The hospital was originally one pavilion, but was expanded to three in the 1990s, including upgrading to a full hospital service including surgery and emergency. The hospital portion underwent further expansion in 2006. Interestingly the hospital described as having "state-of-the-art" facilities upon opening has several ghost wards of that caliber. It was built with a fully operational intensive care unit that has never been opened or used in addition to several other inactive pavilions. The smaller field hospital had in fact maintained an ICU for this city until that point. In 1997 the hospital stopped admitting patients overnight due to the fact that it only filled on average 20 of the 50 spaces in its overnight ward. In 1998 hundreds of doctors, nurses, patients, and hospital members and users protested at Richmond Civic Center for the hospital to actually operate the full service emergency room that it was built for.

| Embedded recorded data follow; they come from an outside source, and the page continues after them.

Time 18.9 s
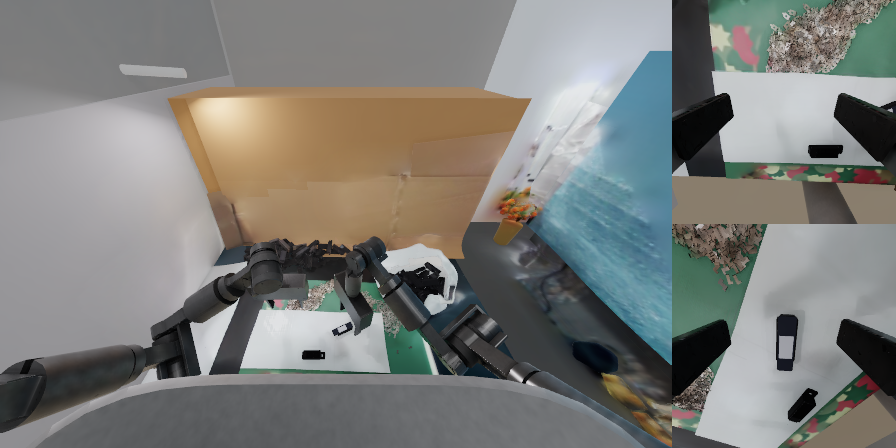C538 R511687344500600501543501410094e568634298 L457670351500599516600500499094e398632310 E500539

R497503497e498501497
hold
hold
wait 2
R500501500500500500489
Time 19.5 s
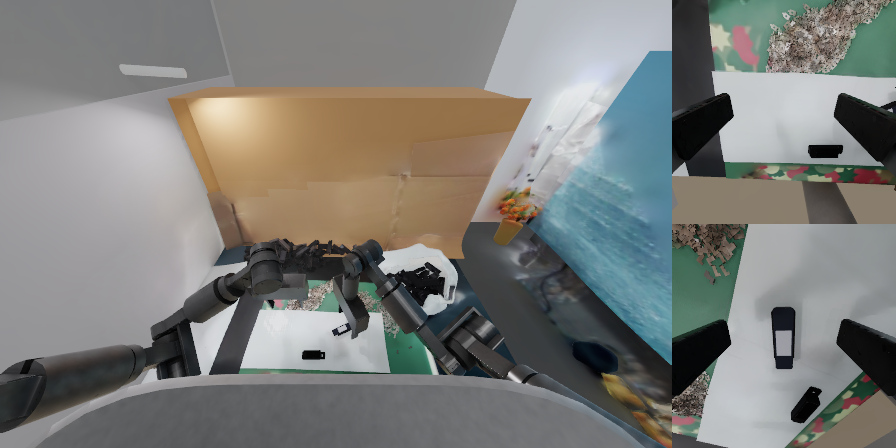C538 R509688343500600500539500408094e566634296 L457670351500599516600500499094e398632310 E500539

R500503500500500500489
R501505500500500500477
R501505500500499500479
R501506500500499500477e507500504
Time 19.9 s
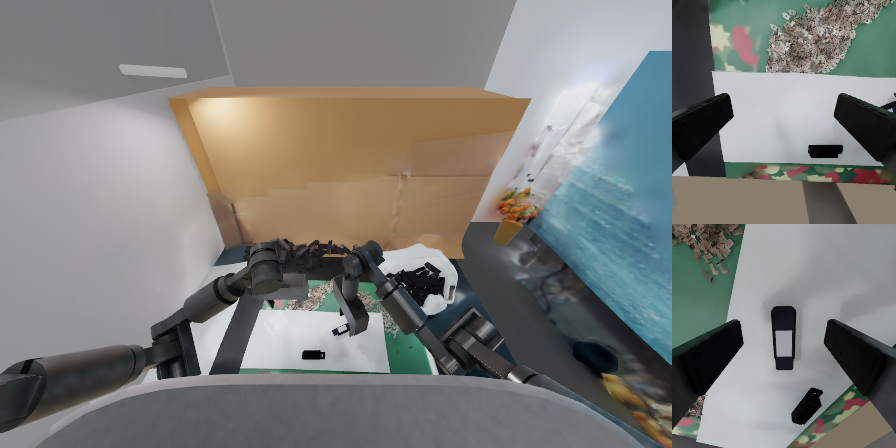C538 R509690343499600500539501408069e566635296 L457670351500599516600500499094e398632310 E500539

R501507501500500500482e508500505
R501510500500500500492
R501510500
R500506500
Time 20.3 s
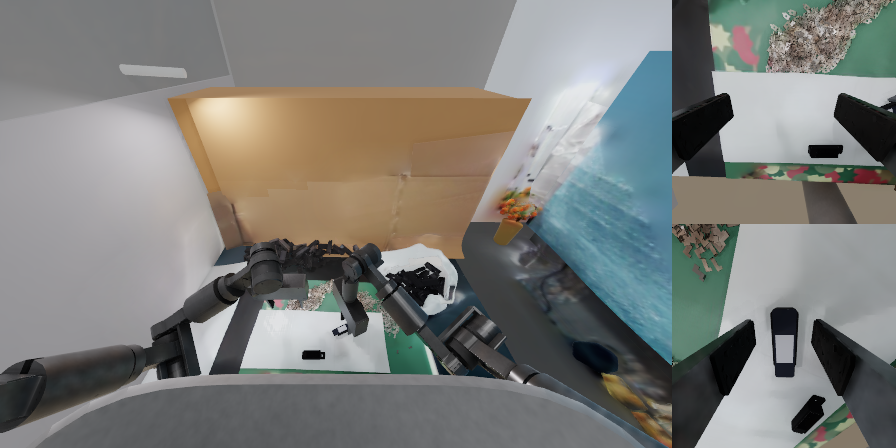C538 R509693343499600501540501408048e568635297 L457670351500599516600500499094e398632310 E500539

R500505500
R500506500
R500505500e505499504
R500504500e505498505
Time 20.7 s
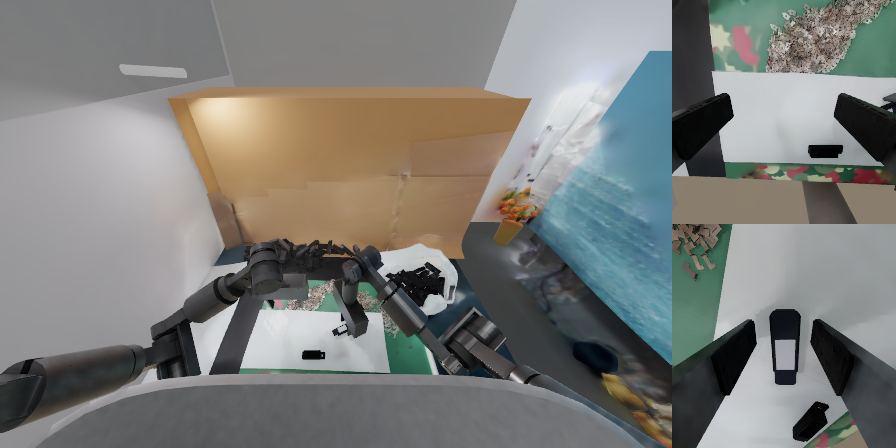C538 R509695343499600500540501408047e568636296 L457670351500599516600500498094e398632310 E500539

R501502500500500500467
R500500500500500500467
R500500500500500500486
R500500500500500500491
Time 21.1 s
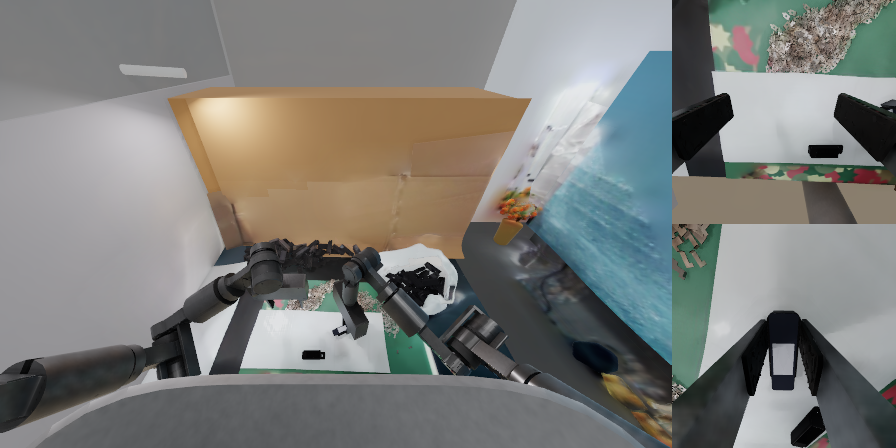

Advances in surgical techniques and medical practices in addition to cost cutting efficiency measures led to a dramatic decrease in hospitalizations in the 1990s from what had been forecast for the campus. This led the hospital to try and lease some of its excess space and departments to Brookside Hospital, Doctors Medical Center Pinole, and the county hospital in Martinez. In 1996 a home care division that sends nurses to the residences of terminally ill patients was added.